Let's us start at $\left|0\right\rangle$ and rotate about the $x$-axis $180^{\circ}$ (we should end up at $\left|1\right\rangle$). Mathematically, it could be shown easily:

Let $\theta = 180^{\circ}$ and $\phi = 0^{\circ}$:

$\left|\psi\right\rangle = \cos\left(\dfrac{180}{2}\right)\left|0\right\rangle + e^{i(0)}\sin\left(\dfrac{180}{2}\right)\left|1\right\rangle\\ \left|\psi\right\rangle = \cos\left(90\right)\left|0\right\rangle + \sin\left(90\right)\left|1\right\rangle\\ \left|\psi\right\rangle = \left|1\right\rangle $

Now, let's use the rotation matrix instead. The matrix is given as: $R_x(\theta) \equiv e^{-i \theta \mathbb{X}/2} = \cos(\theta/2)\mathbb{I} -i\sin(\theta/2)\mathbb{X} = \begin{bmatrix} \cos(\theta/2) & -i\sin(\theta/2) \\ -i\sin(\theta/2) & \cos(\theta/2)\end{bmatrix}$, where $\mathbb{I} = \begin{bmatrix} 1 & 0 \\ 0 & 1 \end{bmatrix}$ and $\mathbb{X} = \begin{bmatrix} 0 & 1 \\ 1 & 0 \end{bmatrix}$.

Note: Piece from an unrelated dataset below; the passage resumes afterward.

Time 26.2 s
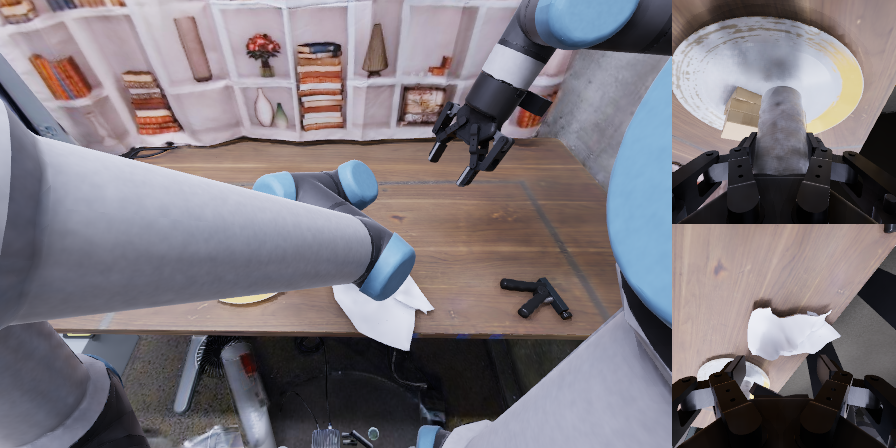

Using $R_x(\theta)$, we get

$R_x(180) = \begin{bmatrix} \cos(180/2) & -i\sin(180/2) \\ -i\sin(180/2) & \cos(180/2)\end{bmatrix}\begin{bmatrix}1\\0\end{bmatrix}\\ R_x(180) = \begin{bmatrix}0 & -i\\ -i & 0\end{bmatrix}\begin{bmatrix}1\\0\end{bmatrix}\\ R_x(180) = \begin{bmatrix}0\\-i\end{bmatrix}\\ R_x(180) = -i\begin{bmatrix}0\\1\end{bmatrix}. $

Of course, I feel that I am missing something. The vector obtained is correct but with a phase shift of $-i$.

Also, I am wondering why it is okay to let $\phi = 0$ (if it is not correct, then what should be the value?).

Lastly, I would like to know why the rotation matrix only have $\theta$ but not $\phi$.

Thank you in advance!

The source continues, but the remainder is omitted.